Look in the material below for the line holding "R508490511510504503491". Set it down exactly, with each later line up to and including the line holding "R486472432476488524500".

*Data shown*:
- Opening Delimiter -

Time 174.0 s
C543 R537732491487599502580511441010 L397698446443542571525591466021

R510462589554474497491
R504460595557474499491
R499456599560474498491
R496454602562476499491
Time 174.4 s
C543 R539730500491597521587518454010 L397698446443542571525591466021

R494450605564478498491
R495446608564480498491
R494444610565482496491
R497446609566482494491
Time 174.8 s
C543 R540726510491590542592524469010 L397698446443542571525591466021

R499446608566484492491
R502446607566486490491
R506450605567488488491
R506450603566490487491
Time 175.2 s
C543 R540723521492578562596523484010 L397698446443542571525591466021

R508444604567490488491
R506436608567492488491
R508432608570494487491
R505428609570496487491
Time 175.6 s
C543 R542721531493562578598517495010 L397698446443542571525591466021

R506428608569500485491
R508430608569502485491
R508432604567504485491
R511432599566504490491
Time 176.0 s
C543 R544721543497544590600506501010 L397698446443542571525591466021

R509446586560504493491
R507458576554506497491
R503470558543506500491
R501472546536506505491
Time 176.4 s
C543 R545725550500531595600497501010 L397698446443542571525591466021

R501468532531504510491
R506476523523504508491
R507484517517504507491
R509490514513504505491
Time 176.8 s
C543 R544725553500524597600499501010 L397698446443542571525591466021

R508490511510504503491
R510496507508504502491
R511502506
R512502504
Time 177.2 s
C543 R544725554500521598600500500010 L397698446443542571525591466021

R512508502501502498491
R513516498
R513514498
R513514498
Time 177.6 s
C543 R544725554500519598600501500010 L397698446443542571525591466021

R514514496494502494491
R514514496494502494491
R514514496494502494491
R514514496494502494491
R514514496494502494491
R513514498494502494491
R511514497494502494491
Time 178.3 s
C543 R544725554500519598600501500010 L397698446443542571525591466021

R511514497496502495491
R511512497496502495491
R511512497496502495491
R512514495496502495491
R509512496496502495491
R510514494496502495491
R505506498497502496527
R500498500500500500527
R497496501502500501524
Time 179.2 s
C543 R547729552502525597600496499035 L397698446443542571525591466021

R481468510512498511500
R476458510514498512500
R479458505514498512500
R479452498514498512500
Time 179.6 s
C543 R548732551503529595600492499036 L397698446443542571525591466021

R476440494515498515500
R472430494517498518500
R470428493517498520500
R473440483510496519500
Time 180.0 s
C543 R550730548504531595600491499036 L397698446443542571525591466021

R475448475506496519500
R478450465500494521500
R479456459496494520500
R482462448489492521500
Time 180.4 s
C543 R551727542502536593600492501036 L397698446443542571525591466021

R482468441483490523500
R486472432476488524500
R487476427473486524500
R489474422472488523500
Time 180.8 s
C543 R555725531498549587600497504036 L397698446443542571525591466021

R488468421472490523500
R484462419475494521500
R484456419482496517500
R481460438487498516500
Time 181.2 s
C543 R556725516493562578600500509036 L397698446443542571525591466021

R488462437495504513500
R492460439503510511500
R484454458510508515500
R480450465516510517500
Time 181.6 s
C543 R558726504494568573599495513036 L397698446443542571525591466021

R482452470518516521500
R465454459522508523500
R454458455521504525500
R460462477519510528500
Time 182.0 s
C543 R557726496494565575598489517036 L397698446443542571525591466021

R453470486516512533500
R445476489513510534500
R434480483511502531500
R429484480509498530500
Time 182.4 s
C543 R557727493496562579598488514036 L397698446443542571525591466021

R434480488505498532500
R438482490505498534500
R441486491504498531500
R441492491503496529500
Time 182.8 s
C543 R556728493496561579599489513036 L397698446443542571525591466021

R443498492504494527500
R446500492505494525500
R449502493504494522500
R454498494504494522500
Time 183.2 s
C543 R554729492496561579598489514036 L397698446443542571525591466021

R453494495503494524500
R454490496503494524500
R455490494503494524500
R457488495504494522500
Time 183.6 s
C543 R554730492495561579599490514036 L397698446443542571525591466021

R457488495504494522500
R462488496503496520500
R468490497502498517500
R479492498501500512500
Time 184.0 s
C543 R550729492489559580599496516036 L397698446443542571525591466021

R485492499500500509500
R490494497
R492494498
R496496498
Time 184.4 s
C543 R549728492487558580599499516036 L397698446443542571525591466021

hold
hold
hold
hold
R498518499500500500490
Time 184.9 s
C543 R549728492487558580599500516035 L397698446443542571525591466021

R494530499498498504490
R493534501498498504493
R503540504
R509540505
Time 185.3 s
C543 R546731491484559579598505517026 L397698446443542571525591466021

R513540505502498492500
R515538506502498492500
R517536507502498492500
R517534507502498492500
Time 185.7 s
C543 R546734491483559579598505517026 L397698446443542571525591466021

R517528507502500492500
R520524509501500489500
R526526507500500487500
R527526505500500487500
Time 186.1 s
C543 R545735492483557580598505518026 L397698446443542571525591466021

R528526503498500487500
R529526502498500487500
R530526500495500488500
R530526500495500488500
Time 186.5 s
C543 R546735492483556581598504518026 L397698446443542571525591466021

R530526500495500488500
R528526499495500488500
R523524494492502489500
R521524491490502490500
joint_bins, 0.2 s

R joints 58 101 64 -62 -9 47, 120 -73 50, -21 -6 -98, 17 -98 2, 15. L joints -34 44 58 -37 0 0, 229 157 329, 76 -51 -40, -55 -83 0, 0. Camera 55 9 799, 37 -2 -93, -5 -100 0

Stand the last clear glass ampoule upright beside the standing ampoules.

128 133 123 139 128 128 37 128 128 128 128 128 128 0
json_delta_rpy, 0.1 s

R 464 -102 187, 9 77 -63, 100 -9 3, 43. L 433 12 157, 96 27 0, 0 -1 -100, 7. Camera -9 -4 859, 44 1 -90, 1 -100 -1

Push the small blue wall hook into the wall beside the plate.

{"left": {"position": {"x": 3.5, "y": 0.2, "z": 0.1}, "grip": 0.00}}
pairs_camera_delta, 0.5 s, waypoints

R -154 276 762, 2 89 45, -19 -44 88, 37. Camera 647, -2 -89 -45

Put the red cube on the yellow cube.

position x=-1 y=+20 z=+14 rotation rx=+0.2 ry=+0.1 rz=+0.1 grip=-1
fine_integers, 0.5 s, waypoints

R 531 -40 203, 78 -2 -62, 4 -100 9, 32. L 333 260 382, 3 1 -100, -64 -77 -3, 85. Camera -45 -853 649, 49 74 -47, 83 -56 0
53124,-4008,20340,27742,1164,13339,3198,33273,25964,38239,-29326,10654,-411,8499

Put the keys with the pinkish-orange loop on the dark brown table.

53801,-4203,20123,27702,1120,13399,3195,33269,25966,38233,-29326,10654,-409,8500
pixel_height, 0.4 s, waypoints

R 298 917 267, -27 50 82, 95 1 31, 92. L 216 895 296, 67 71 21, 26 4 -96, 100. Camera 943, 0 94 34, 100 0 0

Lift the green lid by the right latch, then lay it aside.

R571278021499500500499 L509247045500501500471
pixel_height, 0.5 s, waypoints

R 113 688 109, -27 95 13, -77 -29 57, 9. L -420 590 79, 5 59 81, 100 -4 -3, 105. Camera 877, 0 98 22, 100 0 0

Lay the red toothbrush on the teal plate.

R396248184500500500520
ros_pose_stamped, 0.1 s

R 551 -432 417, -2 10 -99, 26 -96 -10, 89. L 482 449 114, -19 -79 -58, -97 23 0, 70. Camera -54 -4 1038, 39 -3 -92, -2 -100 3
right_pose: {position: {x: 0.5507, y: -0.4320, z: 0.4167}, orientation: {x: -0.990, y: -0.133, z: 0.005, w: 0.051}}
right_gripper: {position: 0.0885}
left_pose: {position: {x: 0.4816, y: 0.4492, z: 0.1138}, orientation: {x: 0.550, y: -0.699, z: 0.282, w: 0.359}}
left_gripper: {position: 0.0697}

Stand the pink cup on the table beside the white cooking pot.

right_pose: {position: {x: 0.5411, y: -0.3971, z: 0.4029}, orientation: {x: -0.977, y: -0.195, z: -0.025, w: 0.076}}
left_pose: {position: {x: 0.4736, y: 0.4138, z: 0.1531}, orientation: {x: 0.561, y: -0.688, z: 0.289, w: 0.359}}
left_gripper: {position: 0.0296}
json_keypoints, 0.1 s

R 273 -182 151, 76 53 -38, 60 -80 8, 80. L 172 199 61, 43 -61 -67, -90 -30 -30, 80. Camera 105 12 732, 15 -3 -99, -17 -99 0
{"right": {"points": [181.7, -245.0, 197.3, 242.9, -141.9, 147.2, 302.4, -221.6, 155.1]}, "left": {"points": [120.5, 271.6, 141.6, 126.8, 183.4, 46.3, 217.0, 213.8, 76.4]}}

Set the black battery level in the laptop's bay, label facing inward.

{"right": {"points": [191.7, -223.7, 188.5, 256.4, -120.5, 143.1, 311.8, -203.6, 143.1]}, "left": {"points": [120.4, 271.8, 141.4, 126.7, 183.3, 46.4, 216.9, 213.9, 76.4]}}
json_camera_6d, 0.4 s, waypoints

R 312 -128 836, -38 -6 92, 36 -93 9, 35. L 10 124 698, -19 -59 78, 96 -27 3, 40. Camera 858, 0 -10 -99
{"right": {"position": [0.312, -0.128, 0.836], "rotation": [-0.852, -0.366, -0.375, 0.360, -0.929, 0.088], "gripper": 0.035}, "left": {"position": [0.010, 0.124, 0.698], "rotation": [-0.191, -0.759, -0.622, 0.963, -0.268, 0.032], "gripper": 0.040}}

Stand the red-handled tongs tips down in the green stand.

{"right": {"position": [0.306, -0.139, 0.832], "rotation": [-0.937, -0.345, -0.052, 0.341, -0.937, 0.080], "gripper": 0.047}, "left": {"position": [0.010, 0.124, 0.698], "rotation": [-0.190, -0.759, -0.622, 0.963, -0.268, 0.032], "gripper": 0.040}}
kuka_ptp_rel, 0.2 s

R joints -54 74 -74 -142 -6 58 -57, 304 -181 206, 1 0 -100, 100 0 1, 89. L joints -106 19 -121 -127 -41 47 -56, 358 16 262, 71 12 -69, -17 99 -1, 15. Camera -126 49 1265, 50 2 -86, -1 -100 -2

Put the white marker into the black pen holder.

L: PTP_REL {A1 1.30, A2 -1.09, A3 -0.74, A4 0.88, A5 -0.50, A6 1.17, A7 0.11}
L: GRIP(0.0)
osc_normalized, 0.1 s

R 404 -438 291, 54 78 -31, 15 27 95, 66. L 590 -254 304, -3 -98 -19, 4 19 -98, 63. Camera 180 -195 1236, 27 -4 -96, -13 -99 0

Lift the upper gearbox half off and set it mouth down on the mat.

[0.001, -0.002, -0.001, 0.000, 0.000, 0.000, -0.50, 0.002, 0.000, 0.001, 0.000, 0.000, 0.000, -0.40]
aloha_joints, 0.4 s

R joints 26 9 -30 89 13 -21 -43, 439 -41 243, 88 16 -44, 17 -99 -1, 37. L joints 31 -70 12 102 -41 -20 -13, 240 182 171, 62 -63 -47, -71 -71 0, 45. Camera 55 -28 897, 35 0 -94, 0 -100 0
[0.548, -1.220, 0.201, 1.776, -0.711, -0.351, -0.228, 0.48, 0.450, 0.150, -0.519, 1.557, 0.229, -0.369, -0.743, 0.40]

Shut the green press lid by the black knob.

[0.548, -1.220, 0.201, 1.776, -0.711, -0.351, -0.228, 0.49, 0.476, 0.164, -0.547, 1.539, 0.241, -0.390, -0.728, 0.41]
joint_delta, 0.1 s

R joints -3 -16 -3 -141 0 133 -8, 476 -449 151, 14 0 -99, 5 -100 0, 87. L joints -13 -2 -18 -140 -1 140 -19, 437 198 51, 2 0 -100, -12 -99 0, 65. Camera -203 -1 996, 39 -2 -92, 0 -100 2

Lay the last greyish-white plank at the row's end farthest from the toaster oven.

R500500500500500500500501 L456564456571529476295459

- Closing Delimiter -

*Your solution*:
R508490511510504503491
R510496507508504502491
R511502506
R512502504
Time 177.2 s
C543 R544725554500521598600500500010 L397698446443542571525591466021

R512508502501502498491
R513516498
R513514498
R513514498
Time 177.6 s
C543 R544725554500519598600501500010 L397698446443542571525591466021

R514514496494502494491
R514514496494502494491
R514514496494502494491
R514514496494502494491
R514514496494502494491
R513514498494502494491
R511514497494502494491
Time 178.3 s
C543 R544725554500519598600501500010 L397698446443542571525591466021

R511514497496502495491
R511512497496502495491
R511512497496502495491
R512514495496502495491
R509512496496502495491
R510514494496502495491
R505506498497502496527
R500498500500500500527
R497496501502500501524
Time 179.2 s
C543 R547729552502525597600496499035 L397698446443542571525591466021

R481468510512498511500
R476458510514498512500
R479458505514498512500
R479452498514498512500
Time 179.6 s
C543 R548732551503529595600492499036 L397698446443542571525591466021

R476440494515498515500
R472430494517498518500
R470428493517498520500
R473440483510496519500
Time 180.0 s
C543 R550730548504531595600491499036 L397698446443542571525591466021

R475448475506496519500
R478450465500494521500
R479456459496494520500
R482462448489492521500
Time 180.4 s
C543 R551727542502536593600492501036 L397698446443542571525591466021

R482468441483490523500
R486472432476488524500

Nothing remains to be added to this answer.